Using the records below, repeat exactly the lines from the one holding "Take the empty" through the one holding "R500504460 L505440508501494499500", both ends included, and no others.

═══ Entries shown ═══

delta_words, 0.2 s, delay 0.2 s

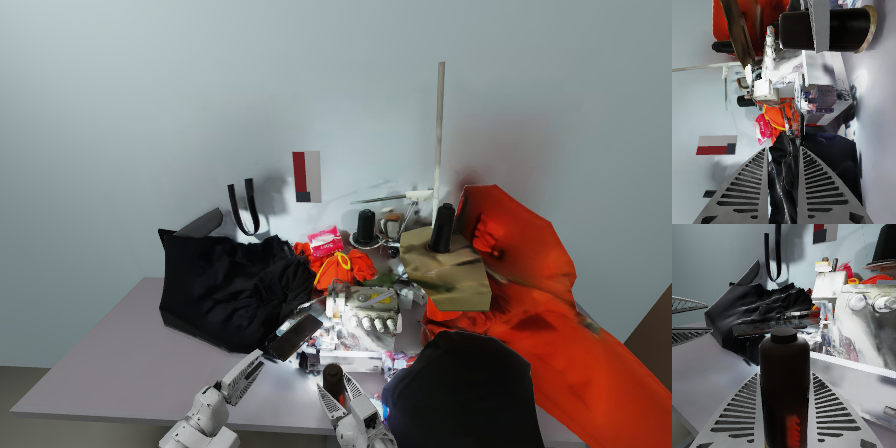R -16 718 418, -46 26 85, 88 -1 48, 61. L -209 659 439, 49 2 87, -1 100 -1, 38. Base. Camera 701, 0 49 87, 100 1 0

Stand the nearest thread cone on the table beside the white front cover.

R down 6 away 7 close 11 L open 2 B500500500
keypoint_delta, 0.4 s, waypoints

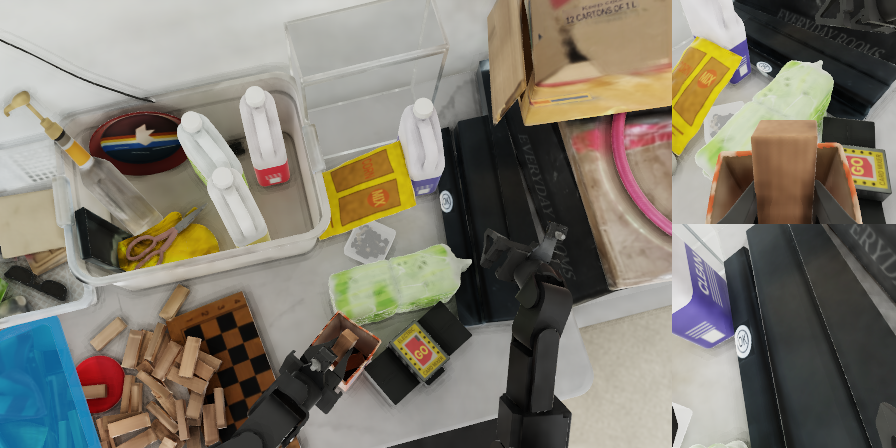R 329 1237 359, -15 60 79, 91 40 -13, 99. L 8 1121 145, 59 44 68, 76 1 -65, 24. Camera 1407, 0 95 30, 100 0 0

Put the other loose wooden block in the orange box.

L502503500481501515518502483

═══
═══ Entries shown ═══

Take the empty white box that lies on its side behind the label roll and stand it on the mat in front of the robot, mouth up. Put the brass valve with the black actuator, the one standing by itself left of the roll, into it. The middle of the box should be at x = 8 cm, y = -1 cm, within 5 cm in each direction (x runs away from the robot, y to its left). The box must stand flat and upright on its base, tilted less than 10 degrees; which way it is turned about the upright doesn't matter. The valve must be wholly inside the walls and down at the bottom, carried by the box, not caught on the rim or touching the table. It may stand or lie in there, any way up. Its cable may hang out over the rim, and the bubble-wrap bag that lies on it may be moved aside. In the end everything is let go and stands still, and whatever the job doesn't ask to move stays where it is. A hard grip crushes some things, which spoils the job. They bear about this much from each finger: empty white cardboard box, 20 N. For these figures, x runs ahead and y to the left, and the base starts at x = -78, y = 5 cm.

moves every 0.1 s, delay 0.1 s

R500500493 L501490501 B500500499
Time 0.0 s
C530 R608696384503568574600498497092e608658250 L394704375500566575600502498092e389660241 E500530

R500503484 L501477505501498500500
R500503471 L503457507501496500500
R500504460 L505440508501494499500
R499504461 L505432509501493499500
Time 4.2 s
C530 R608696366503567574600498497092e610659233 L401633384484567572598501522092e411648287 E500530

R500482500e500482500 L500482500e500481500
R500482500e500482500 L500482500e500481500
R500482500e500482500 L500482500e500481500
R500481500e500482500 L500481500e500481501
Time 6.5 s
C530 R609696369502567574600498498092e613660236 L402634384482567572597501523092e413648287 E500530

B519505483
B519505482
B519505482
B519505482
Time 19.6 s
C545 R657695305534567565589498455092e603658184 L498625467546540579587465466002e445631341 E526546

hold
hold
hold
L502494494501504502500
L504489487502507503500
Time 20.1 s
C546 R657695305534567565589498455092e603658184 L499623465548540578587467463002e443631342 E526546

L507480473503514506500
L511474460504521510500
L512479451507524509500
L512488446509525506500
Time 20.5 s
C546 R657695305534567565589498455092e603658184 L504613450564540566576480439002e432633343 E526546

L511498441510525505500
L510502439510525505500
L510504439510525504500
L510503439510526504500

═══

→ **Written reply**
Take the empty white box that lies on its side behind the label roll and stand it on the mat in front of the robot, mouth up. Put the brass valve with the black actuator, the one standing by itself left of the roll, into it. The middle of the box should be at x = 8 cm, y = -1 cm, within 5 cm in each direction (x runs away from the robot, y to its left). The box must stand flat and upright on its base, tilted less than 10 degrees; which way it is turned about the upright doesn't matter. The valve must be wholly inside the walls and down at the bottom, carried by the box, not caught on the rim or touching the table. It may stand or lie in there, any way up. Its cable may hang out over the rim, and the bubble-wrap bag that lies on it may be moved aside. In the end everything is let go and stands still, and whatever the job doesn't ask to move stays where it is. A hard grip crushes some things, which spoils the job. They bear about this much from each finger: empty white cardboard box, 20 N. For these figures, x runs ahead and y to the left, and the base starts at x = -78, y = 5 cm.

moves every 0.1 s, delay 0.1 s

R500500493 L501490501 B500500499
Time 0.0 s
C530 R608696384503568574600498497092e608658250 L394704375500566575600502498092e389660241 E500530

R500503484 L501477505501498500500
R500503471 L503457507501496500500
R500504460 L505440508501494499500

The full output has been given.